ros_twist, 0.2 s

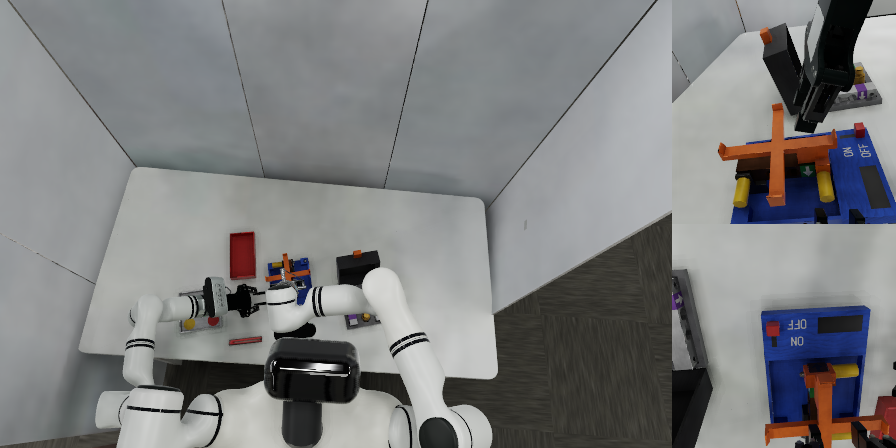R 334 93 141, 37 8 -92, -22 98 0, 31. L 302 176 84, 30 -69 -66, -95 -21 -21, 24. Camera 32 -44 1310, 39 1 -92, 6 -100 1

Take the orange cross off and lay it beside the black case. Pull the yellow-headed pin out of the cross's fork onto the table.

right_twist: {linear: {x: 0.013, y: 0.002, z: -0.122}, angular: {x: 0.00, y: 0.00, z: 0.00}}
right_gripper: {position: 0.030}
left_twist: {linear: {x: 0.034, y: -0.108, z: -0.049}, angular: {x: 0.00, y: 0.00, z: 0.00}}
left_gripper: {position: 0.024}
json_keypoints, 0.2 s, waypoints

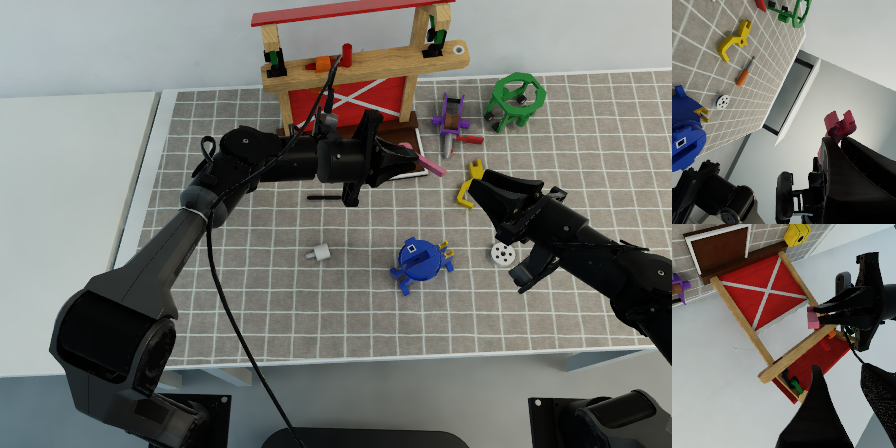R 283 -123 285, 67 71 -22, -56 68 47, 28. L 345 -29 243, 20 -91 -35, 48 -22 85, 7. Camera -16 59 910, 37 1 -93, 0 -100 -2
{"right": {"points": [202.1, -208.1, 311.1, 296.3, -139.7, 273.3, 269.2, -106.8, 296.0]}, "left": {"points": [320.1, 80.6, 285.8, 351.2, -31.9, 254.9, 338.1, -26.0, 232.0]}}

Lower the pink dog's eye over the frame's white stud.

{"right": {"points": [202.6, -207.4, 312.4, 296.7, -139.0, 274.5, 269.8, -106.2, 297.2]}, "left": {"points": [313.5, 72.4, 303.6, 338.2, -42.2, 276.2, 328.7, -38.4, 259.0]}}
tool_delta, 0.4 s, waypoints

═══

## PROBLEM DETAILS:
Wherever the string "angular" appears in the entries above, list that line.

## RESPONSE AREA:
right_twist: {linear: {x: 0.013, y: 0.002, z: -0.122}, angular: {x: 0.00, y: 0.00, z: 0.00}}
left_twist: {linear: {x: 0.034, y: -0.108, z: -0.049}, angular: {x: 0.00, y: 0.00, z: 0.00}}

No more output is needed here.